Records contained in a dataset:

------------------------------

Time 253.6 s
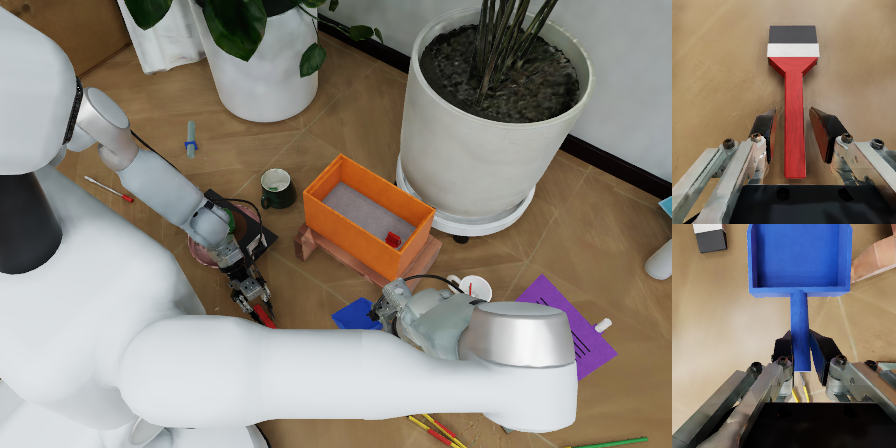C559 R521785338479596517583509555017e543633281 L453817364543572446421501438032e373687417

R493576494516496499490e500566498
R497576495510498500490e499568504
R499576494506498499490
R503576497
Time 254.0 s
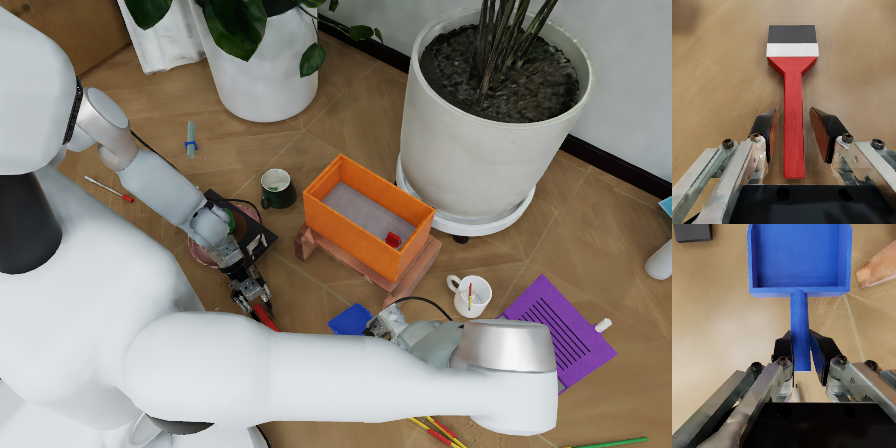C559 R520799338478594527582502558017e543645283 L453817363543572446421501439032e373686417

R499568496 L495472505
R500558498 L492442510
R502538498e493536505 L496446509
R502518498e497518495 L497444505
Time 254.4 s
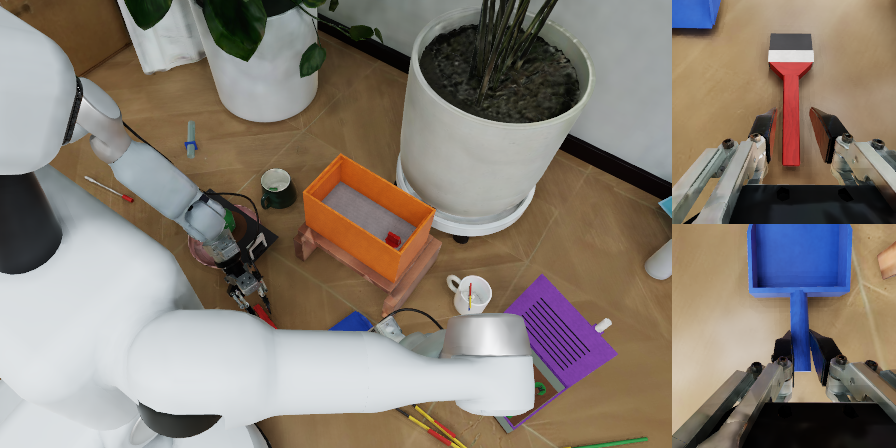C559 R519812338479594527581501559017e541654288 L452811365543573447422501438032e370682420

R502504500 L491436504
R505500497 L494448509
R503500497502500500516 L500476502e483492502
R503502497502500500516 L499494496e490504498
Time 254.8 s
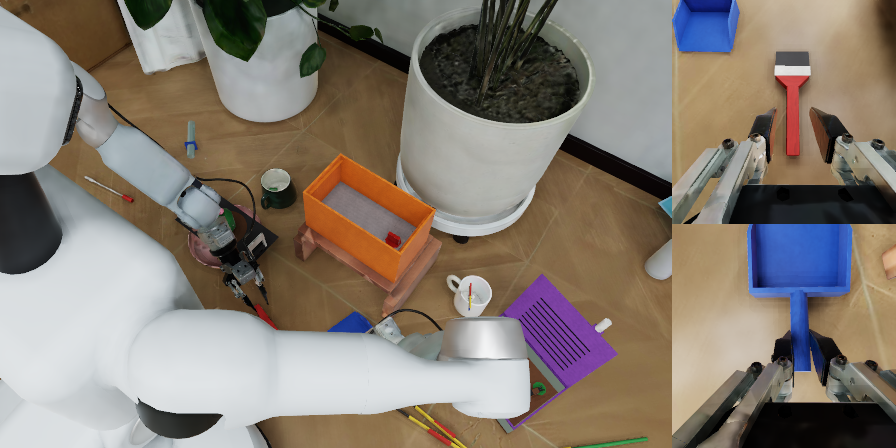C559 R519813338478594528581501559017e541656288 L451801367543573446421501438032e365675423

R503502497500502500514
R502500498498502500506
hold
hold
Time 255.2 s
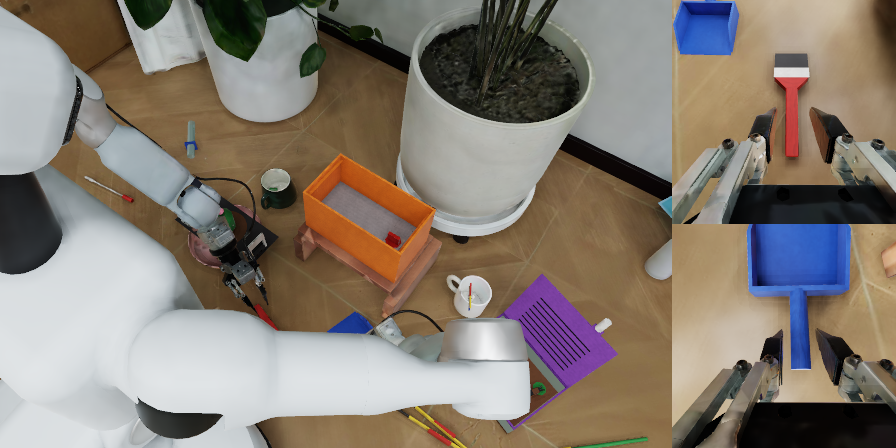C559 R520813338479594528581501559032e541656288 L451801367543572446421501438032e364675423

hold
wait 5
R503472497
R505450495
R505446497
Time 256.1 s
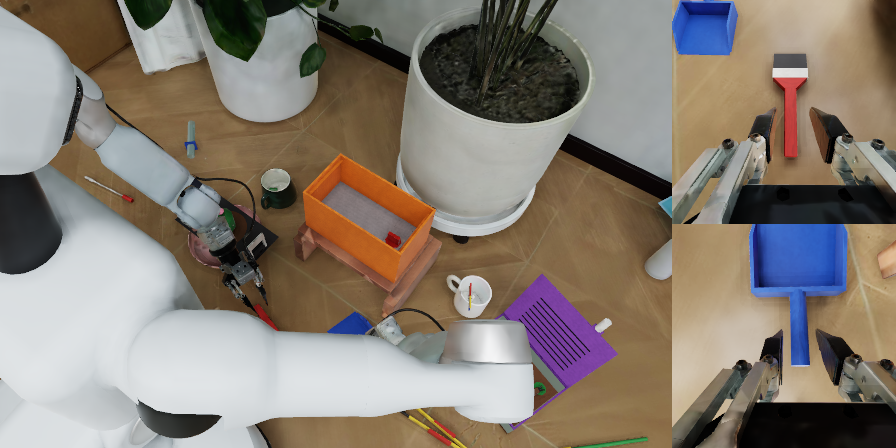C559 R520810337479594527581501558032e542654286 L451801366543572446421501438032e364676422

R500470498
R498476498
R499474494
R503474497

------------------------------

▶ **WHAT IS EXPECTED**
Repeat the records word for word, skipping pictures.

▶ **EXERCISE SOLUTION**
Time 253.6 s
C559 R521785338479596517583509555017e543633281 L453817364543572446421501438032e373687417

R493576494516496499490e500566498
R497576495510498500490e499568504
R499576494506498499490
R503576497
Time 254.0 s
C559 R520799338478594527582502558017e543645283 L453817363543572446421501439032e373686417

R499568496 L495472505
R500558498 L492442510
R502538498e493536505 L496446509
R502518498e497518495 L497444505
Time 254.4 s
C559 R519812338479594527581501559017e541654288 L452811365543573447422501438032e370682420

R502504500 L491436504
R505500497 L494448509
R503500497502500500516 L500476502e483492502
R503502497502500500516 L499494496e490504498
Time 254.8 s
C559 R519813338478594528581501559017e541656288 L451801367543573446421501438032e365675423

R503502497500502500514
R502500498498502500506
hold
hold
Time 255.2 s
C559 R520813338479594528581501559032e541656288 L451801367543572446421501438032e364675423

hold
wait 5
R503472497
R505450495
R505446497
Time 256.1 s
C559 R520810337479594527581501558032e542654286 L451801366543572446421501438032e364676422

R500470498
R498476498
R499474494
R503474497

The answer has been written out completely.